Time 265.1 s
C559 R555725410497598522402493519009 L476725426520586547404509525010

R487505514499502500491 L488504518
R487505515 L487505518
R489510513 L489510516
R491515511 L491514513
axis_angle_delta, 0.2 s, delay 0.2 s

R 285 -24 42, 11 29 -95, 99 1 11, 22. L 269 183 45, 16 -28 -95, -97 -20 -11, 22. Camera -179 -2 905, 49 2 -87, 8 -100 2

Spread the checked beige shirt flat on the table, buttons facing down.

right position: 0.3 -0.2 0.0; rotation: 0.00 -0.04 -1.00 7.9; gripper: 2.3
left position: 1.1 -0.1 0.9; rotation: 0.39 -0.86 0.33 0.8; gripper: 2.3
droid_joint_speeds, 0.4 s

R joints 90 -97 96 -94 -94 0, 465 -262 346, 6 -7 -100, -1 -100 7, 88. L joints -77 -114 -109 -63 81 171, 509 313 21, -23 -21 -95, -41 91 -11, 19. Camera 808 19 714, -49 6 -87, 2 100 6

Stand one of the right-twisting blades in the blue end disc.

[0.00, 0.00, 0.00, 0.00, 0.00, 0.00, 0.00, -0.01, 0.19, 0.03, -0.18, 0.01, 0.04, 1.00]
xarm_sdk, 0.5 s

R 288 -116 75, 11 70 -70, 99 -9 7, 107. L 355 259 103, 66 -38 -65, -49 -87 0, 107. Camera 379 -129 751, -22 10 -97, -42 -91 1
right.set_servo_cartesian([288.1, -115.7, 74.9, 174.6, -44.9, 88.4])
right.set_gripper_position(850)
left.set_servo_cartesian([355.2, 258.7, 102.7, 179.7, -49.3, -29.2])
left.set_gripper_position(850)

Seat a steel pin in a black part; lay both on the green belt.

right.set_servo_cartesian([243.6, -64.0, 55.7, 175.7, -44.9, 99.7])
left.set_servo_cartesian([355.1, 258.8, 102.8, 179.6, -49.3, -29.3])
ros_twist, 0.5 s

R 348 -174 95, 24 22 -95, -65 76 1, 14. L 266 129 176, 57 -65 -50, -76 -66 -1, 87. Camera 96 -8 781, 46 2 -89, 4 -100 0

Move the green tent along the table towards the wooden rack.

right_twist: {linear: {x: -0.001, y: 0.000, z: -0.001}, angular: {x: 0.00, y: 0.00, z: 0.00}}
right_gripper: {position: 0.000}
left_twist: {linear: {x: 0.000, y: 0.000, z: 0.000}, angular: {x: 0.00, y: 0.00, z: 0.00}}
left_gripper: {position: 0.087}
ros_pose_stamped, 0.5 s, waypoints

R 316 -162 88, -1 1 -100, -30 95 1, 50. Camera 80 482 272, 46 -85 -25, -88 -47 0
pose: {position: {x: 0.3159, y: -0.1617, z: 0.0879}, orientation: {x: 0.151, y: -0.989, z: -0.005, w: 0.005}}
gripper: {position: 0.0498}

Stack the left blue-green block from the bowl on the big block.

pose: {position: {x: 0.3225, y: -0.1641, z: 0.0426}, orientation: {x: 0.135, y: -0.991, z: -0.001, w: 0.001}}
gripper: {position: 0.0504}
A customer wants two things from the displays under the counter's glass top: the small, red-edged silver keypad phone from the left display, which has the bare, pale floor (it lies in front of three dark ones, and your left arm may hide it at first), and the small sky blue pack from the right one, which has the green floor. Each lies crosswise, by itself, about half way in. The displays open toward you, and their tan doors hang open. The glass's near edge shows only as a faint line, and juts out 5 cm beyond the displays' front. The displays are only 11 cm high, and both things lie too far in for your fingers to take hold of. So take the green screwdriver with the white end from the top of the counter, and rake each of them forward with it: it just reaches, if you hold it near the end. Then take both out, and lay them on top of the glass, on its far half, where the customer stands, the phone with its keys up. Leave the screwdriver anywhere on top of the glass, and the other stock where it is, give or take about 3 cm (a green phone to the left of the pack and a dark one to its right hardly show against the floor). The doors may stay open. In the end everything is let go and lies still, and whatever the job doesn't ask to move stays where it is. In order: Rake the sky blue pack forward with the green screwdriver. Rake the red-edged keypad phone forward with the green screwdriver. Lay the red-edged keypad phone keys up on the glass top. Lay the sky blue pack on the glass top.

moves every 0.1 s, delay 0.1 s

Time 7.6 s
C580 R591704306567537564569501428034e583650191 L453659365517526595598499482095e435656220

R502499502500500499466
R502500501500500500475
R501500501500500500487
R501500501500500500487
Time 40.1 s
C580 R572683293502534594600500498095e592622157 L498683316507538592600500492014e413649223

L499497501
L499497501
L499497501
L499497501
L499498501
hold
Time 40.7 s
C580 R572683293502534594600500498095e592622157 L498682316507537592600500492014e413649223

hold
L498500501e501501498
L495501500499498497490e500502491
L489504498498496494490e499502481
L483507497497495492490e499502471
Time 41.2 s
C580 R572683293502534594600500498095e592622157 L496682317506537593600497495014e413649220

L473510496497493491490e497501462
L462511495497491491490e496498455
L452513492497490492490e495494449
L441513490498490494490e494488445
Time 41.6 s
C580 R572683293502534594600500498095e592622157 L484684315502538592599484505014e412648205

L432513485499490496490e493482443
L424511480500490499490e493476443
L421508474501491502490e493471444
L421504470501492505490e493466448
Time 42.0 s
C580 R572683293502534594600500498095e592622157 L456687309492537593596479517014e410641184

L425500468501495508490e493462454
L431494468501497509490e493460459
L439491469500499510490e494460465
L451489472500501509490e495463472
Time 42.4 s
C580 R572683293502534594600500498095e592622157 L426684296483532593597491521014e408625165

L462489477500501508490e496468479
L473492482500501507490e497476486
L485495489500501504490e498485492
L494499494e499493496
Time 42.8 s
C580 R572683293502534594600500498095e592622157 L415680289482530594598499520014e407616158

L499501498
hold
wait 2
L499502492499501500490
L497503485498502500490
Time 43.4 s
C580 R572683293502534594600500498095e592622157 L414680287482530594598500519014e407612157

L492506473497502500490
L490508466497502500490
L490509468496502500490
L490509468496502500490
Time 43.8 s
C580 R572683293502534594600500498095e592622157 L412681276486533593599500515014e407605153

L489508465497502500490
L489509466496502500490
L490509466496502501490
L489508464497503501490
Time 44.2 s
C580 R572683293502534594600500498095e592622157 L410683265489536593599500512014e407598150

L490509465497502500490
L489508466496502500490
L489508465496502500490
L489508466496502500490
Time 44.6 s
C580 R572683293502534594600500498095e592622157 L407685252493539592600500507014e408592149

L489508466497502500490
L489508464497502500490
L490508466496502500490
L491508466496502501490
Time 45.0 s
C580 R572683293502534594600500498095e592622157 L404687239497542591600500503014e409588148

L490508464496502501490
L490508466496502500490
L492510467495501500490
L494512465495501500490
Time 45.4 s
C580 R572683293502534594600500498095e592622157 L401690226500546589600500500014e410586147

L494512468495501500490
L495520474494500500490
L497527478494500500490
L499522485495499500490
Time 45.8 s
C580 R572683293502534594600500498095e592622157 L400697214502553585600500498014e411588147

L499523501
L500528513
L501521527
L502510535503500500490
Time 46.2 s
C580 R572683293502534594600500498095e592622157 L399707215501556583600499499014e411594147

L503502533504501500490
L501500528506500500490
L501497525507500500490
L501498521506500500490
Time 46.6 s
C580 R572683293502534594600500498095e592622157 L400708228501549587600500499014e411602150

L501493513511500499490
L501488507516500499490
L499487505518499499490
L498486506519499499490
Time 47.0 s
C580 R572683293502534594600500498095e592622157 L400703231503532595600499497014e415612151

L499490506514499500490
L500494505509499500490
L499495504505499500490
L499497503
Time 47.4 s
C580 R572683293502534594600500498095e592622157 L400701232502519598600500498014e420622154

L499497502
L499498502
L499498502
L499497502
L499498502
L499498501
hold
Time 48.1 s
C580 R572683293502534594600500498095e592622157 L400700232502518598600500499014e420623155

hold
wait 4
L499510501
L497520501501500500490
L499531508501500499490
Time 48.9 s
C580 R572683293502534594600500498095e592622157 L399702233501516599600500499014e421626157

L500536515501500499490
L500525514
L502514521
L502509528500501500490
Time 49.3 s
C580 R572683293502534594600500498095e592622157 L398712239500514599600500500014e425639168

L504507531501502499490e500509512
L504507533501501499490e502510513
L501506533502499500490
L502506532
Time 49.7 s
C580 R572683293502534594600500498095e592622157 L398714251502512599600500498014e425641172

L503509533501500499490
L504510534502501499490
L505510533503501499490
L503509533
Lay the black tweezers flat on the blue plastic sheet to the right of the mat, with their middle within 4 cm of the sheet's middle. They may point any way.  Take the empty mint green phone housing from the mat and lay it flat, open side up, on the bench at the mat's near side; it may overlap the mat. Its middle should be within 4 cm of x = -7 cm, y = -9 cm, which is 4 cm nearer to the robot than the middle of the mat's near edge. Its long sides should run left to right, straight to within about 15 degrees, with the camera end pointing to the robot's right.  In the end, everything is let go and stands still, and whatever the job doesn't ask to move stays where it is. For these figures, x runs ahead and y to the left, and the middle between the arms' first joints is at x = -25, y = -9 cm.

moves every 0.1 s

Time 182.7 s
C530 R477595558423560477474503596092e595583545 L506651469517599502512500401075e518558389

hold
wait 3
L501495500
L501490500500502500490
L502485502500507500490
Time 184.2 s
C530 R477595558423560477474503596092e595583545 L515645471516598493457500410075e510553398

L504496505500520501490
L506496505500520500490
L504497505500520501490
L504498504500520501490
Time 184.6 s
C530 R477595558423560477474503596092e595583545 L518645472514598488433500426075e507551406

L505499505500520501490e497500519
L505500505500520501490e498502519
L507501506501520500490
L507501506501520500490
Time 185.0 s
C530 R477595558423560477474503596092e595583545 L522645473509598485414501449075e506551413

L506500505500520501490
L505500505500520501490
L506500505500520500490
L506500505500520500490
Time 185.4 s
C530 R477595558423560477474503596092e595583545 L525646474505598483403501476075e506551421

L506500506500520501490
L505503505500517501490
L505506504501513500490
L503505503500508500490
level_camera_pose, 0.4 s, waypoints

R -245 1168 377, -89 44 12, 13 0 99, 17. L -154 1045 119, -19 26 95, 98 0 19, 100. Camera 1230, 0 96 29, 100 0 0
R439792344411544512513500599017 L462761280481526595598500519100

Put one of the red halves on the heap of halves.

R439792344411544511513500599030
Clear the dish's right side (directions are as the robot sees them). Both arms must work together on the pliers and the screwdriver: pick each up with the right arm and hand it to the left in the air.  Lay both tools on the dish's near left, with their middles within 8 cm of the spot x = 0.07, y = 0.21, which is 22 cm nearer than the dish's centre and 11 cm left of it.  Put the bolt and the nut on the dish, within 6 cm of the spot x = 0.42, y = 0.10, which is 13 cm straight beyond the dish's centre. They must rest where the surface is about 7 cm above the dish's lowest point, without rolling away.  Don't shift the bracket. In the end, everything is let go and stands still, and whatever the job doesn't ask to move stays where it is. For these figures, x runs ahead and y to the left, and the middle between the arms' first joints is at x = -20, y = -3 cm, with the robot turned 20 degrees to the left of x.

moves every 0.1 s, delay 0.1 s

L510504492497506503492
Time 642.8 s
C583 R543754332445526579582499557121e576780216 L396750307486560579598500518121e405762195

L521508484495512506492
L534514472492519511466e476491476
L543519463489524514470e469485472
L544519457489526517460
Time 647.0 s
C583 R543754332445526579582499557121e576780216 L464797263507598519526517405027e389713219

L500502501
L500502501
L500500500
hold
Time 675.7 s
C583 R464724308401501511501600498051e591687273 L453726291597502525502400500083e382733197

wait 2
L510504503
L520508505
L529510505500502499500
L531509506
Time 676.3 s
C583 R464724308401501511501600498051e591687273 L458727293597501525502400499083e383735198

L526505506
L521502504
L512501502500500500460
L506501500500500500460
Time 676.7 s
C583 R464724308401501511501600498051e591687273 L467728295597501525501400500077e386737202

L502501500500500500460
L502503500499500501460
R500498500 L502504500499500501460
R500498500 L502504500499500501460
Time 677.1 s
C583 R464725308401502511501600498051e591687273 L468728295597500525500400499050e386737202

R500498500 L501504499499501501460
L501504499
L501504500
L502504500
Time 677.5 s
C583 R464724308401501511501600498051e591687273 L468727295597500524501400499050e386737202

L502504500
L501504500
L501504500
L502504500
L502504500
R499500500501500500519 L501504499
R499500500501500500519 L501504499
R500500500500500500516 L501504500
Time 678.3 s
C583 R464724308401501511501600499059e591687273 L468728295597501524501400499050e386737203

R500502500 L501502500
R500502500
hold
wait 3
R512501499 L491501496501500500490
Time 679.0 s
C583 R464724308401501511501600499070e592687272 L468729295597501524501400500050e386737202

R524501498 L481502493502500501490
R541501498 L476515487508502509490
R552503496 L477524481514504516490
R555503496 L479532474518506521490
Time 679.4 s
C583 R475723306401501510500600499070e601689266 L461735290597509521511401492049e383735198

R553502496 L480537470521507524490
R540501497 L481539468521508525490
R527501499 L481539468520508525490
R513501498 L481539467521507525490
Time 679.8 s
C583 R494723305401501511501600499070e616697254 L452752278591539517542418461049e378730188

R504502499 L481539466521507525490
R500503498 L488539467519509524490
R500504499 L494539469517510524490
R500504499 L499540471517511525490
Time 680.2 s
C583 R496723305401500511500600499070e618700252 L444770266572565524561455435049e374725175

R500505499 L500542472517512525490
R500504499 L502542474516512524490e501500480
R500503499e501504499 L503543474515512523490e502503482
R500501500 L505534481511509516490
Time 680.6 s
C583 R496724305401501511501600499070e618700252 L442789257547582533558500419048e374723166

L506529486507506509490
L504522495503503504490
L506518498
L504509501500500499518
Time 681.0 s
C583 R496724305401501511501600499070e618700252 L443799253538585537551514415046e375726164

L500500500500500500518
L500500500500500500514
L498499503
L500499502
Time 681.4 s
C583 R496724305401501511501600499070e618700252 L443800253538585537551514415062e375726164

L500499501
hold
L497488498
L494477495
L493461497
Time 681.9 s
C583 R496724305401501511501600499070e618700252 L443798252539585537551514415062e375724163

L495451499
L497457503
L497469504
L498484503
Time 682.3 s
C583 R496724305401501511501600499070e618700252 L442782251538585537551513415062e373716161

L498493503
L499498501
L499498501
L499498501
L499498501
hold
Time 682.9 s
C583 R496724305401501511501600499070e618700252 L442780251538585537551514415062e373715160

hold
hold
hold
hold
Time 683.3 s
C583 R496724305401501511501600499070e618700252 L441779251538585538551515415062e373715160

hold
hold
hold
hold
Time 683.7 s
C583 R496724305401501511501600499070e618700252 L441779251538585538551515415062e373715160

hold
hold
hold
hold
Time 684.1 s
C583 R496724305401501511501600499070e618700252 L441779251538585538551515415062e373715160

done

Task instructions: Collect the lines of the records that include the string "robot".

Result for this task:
Lay the black tweezers flat on the blue plastic sheet to the right of the mat, with their middle within 4 cm of the sheet's middle. They may point any way.  Take the empty mint green phone housing from the mat and lay it flat, open side up, on the bench at the mat's near side; it may overlap the mat. Its middle should be within 4 cm of x = -7 cm, y = -9 cm, which is 4 cm nearer to the robot than the middle of the mat's near edge. Its long sides should run left to right, straight to within about 15 degrees, with the camera end pointing to the robot's right.  In the end, everything is let go and stands still, and whatever the job doesn't ask to move stays where it is. For these figures, x runs ahead and y to the left, and the middle between the arms' first joints is at x = -25, y = -9 cm.
Clear the dish's right side (directions are as the robot sees them). Both arms must work together on the pliers and the screwdriver: pick each up with the right arm and hand it to the left in the air.  Lay both tools on the dish's near left, with their middles within 8 cm of the spot x = 0.07, y = 0.21, which is 22 cm nearer than the dish's centre and 11 cm left of it.  Put the bolt and the nut on the dish, within 6 cm of the spot x = 0.42, y = 0.10, which is 13 cm straight beyond the dish's centre. They must rest where the surface is about 7 cm above the dish's lowest point, without rolling away.  Don't shift the bracket. In the end, everything is let go and stands still, and whatever the job doesn't ask to move stays where it is. For these figures, x runs ahead and y to the left, and the middle between the arms' first joints is at x = -20, y = -3 cm, with the robot turned 20 degrees to the left of x.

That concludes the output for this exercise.